Location
- 1700 Old Middleburg Rd Jacksonville, Florida 32210 United States

Information
- Type: Public High School
- Motto: "Launching Leadership in a Community Partnership School."
- Established: 1971
- Principal: Traci Battest
- Teaching staff: 80.00 (FTE)
- Enrollment: 1,666 (2023–2024)
- Student to teacher ratio: 20.82
- Campus: Urban
- Colors: Green & gold
- Mascot: Commanders
- Website: https://dcps.duvalschools.org/o/ewhs

= Edward H. White High School =

Edward H. White High School is a public high school operated by the Duval County Public Schools. It is located on the Westside of Jacksonville, Florida. It is almost exclusively referred to as "Ed White High School," not "White High School".

==Edward H. White==
Edward H. White High School was named in honor of Ed White, U.S. Air Force Lieutenant Colonel, NASA Astronaut, and first American to conduct a spacewalk.

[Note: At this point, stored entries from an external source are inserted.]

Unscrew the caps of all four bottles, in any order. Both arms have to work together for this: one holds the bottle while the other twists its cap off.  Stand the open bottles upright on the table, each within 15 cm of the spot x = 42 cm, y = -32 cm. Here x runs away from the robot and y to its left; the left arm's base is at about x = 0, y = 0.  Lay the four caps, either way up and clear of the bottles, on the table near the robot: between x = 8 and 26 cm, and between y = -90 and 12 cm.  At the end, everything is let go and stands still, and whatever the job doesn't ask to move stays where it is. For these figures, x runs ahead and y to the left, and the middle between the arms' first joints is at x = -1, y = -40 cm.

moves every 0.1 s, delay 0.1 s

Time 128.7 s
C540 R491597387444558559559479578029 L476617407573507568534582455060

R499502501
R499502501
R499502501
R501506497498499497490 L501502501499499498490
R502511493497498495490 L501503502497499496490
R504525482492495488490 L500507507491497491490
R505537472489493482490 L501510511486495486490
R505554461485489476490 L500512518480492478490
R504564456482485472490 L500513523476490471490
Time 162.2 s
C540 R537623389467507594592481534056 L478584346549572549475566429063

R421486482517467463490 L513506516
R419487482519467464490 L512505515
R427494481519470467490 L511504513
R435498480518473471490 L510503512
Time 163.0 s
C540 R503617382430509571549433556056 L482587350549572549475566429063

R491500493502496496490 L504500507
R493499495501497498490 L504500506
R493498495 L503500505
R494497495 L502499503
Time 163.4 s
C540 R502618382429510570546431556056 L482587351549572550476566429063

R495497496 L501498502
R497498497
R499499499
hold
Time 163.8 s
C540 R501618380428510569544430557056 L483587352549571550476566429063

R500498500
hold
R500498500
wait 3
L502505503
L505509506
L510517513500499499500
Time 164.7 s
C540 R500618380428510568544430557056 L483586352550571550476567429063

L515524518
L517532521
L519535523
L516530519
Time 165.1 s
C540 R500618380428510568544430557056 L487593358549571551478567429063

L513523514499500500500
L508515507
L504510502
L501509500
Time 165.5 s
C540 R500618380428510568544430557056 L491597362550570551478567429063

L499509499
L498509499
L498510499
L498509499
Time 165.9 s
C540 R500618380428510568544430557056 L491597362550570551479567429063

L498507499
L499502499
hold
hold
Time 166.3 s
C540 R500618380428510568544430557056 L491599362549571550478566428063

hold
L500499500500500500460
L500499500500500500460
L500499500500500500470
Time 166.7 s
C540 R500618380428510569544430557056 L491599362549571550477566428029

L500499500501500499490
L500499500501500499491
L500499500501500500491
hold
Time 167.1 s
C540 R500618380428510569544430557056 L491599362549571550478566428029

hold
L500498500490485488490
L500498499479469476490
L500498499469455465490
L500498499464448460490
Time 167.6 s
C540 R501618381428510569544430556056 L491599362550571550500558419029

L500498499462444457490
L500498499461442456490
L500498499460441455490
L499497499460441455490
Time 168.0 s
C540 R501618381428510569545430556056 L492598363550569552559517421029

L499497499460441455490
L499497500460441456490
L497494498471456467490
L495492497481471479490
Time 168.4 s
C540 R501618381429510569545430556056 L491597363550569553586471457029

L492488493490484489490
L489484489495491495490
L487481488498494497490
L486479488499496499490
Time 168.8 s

He was killed during a pre-launch test aboard Apollo 1 on January 27, 1967, along with fellow astronauts "Gus" Grissom and Roger Chaffee.

==Early years==
Upon opening in 1971, Ed White took overflow students from Forrest High School and Paxon High School, also on the Westside. Like all high schools in Duval county, it served students in the 10th, 11th, and 12th grades. In 1991 the Duval County School Board implemented a change in grade distribution that affected nearly all schools in the county. 9th graders, who had previously attended "junior high schools", were switched to traditional high schools, matching the four-year pattern found in the vast majority of high schools in the United States. Since August 1991, Ed White has been one of these four year high schools, serving 9th through 12th grades.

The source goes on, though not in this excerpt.